Grief may persist in such a way that it becomes indiscernible as grief itself, at least, in any way in which I know it, but it is still grief, nonetheless. In a simple figurative sense, as I find weather always helpful in describing how I feel: one could say that although the flood of grief will flow and evaporate, the clouds formed in that process will remain and they will follow always, but, just like any weather system, time will produce change.

One of the pieces of ableist rhetoric which has often been employed to discount non-neuronormative experiences of grief as improper and invalid experiences of grief is the term “capacity”, that, for example, autistic people lack the “capacity to grieve”. This notion is problematic in two parts: firstly, that it implies a binary nature to grief, where one is either capable or incapable of grief, and secondly, by that binary distinction, that there is a proper way to grieve. In terms of the binary nature being applied to grief here, by using terms centred on capacity, one starts saying that either one has the capacity to grieve, or one does not: in other words, you either grieve or you do not. This type of dichotomous opposition is not well placed in looking at grief as grief is not a mathematical process, it is more often than not devoid of logic, it is a messy non-linear process, and our capacity for grief, both as neurotypicals and neurodiverse people, can change not only over  protracted courses of acknowledging, processing, and integrating the grief, but day-to-day or even minute-to-minute; we may find ourselves held firmly under the dark clouds of grief’s weather systems in one instance, to only find ourselves devoid of any capacity to feel, process, or even acknowledge the loss in the next instance. By framing perceived capacity to grieve as a reason to discount other’s experiences of grief, researchers, clinicians, and those around autistic individuals are not only at a loss in their own humanity in terms of being open to other ways of experiencing the world and conceptualising social processes, but also forget their humanity too in terms of its fallibility, its own limited and restricted capacities which are forgotten in looking into a mirror of people dealing with the same things, just perceiving and reacting in different ways. Being the satellites orbiting around us, they often forget we are the same creatures on the same planet.

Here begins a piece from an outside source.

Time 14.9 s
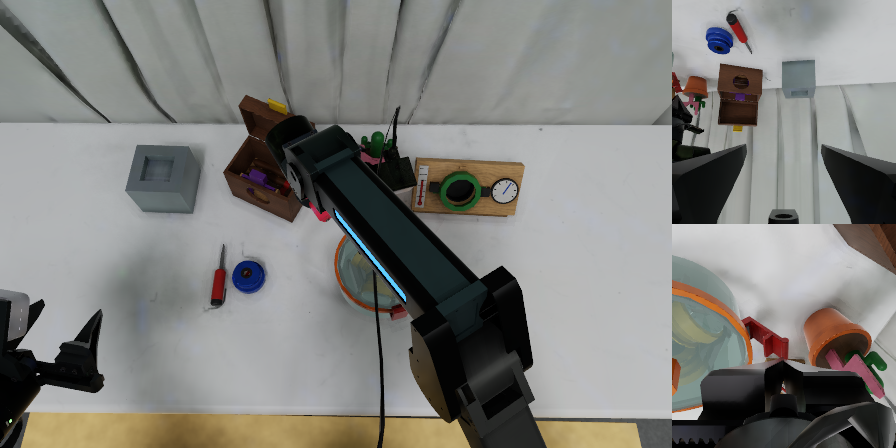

It is actually rather startling to see that, within academic and clinical understandings, it was not until fairly recently that we came to acknowledge that autistic people do in fact grieve, in the same way there is still misunderstanding over our capacity to experience friendship(s) and other social phenomena. We do indeed have this capacity to do so, to grieve, to understand and experience the depths and intricacies of social processes and relationships beyond the material in loss. That we can be left at a loss of our own in the loss of the other. That we are not completely soulless: we have the capacity to grieve, and we hurt, we ache, we cry, we don’t cry, we are shocked, we aren’t shocked, we are at a loss, we do not know how to cope, we cope, we try to navigate the unbearable and sometimes we find a way to bear it and sometimes we get lost in it. We are human just like you. We experience the same beauties and tragedies of life, we just might do it in a different way, but they are most certainly not lesser or absent. We have these neurodiverse social worlds and understandings which don’t always quite match up with neurotypical social processes, and it is okay that our conceptualisations and ways of engaging in the world are different. However, what is not okay is forcing us to change who we are where adaption between us is not possible. Neurodiversity is more than understanding, it is about reframing neurotypical social conceptions, reframing their inherent typicality, and encouraging a decentring of neurocultures and neurotypes. This ultimately fosters neurodiversity in the broadest of sense in which we are not obliged to try to meet a certain form of neuropalatability and may just be understood simply as ourselves.